Накройте скатерку из белых снегов,
простим, если сможем,
друзей и врагов.
Налейте по стопке веселой воды,
меня позовите на роль тамады.
У нас тепло, горят в печи дровишки,
а вертухай замерз, как эскимос.
Имею тост: за этого, на вышке!
Давай считать, что это
– Дед Мороз...
– Я во время давней беседы с Григорием Гориным спросил его: « А анекдоты вы не сочиняли ?» Гриша скромно признался, что он – автор анекдота: Еврей, отсидев лет десять, возвращается домой и спрашивает жену: «Мне тут никто не звонил?» А вы не сочиняли анекдотов, Михаил Исаевич?
– Нет, не сочинял и быстро их забываю, всегда удивляясь анонимности этого вида творчества. Я дружил с Юрием Никулиным, он собирал анекдоты и очень хорошо их рассказывал, особенно ценил короткие. Самый лучший анекдот, из тех, что он мне рассказал, следующий:
Телеграмма: « Вася ... твою мать подробности письмом»(оба смеемся).

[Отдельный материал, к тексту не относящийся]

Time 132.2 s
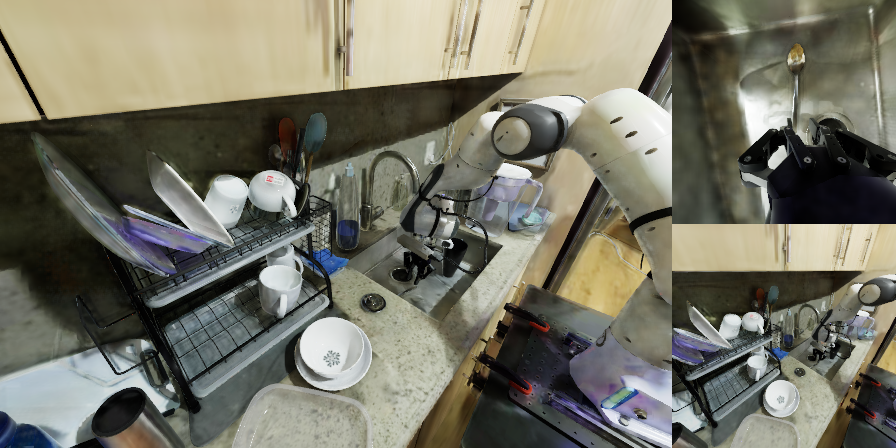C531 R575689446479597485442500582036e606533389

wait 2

– В заключение нашей беседы: что бы вы пожелали нашим соотечественникам в Америке в канун Нового года?
– Я хочу, чтобы 2005 год оправдал надежды людей на счастье. Пусть мечты сбываются! Пусть вам будет хорошо в вашей Америке, а нам – в нашей России и хорошо кукарекается в наступающем году петуха.